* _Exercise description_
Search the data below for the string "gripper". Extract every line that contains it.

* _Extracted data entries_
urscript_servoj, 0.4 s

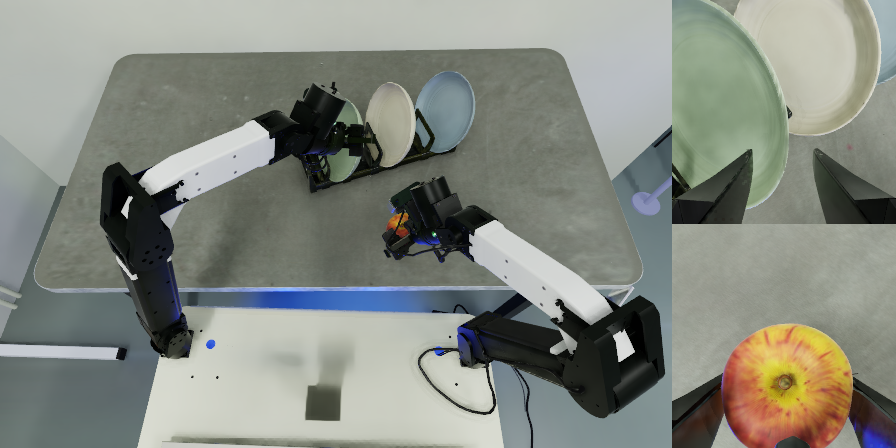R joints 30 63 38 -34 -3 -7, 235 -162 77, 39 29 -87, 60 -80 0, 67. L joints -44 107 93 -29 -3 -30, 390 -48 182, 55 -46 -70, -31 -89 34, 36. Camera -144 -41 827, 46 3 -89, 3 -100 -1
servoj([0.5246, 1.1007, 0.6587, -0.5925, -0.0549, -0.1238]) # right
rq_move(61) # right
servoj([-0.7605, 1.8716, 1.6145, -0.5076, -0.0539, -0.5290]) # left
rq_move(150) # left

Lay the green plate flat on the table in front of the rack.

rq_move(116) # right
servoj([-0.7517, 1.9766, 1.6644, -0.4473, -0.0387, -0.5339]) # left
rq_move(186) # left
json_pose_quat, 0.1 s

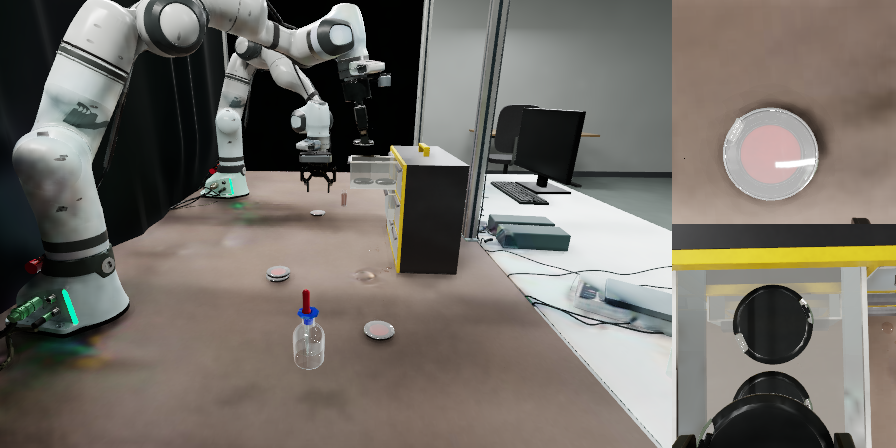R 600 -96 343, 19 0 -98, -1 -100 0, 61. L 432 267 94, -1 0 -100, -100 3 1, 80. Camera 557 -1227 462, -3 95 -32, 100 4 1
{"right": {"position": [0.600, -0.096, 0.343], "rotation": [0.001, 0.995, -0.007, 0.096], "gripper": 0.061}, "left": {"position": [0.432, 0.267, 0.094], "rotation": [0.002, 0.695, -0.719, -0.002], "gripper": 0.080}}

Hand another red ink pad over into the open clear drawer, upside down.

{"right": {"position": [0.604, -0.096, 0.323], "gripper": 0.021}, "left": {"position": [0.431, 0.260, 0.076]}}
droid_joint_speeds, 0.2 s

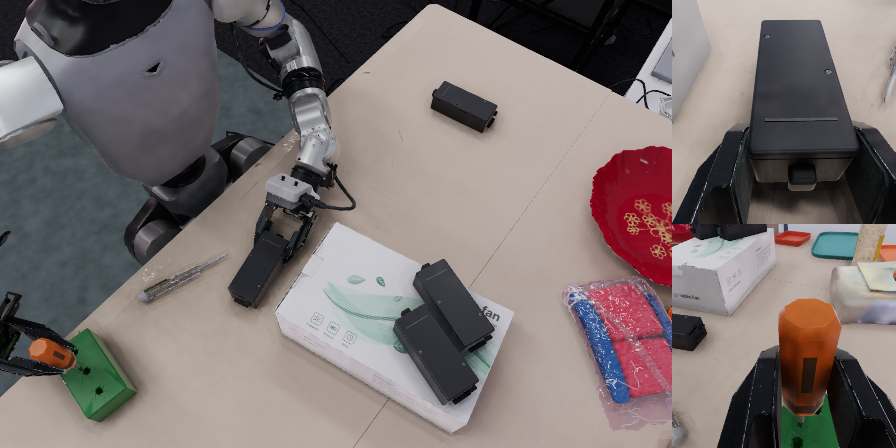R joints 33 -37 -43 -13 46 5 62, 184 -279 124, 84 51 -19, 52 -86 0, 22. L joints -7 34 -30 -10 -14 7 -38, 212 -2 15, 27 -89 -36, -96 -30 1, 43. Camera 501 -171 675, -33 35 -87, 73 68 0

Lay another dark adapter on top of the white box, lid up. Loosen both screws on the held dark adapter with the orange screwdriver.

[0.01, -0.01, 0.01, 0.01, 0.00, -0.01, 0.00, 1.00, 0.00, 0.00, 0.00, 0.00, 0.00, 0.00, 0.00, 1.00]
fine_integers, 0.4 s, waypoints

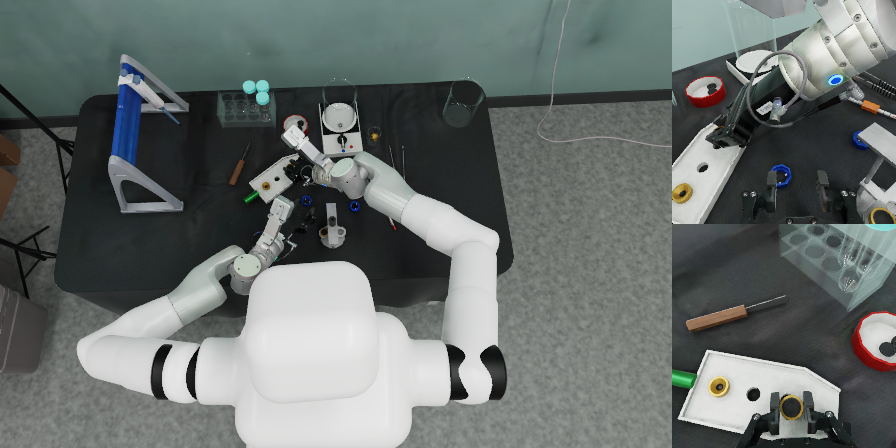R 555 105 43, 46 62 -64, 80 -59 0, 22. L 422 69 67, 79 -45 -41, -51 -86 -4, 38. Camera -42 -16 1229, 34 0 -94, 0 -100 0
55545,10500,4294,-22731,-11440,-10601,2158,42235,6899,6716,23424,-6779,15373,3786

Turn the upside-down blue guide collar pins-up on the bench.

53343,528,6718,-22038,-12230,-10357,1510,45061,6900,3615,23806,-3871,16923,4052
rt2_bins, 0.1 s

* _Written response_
{"right": {"position": [0.600, -0.096, 0.343], "rotation": [0.001, 0.995, -0.007, 0.096], "gripper": 0.061}, "left": {"position": [0.432, 0.267, 0.094], "rotation": [0.002, 0.695, -0.719, -0.002], "gripper": 0.080}}
{"right": {"position": [0.604, -0.096, 0.323], "gripper": 0.021}, "left": {"position": [0.431, 0.260, 0.076]}}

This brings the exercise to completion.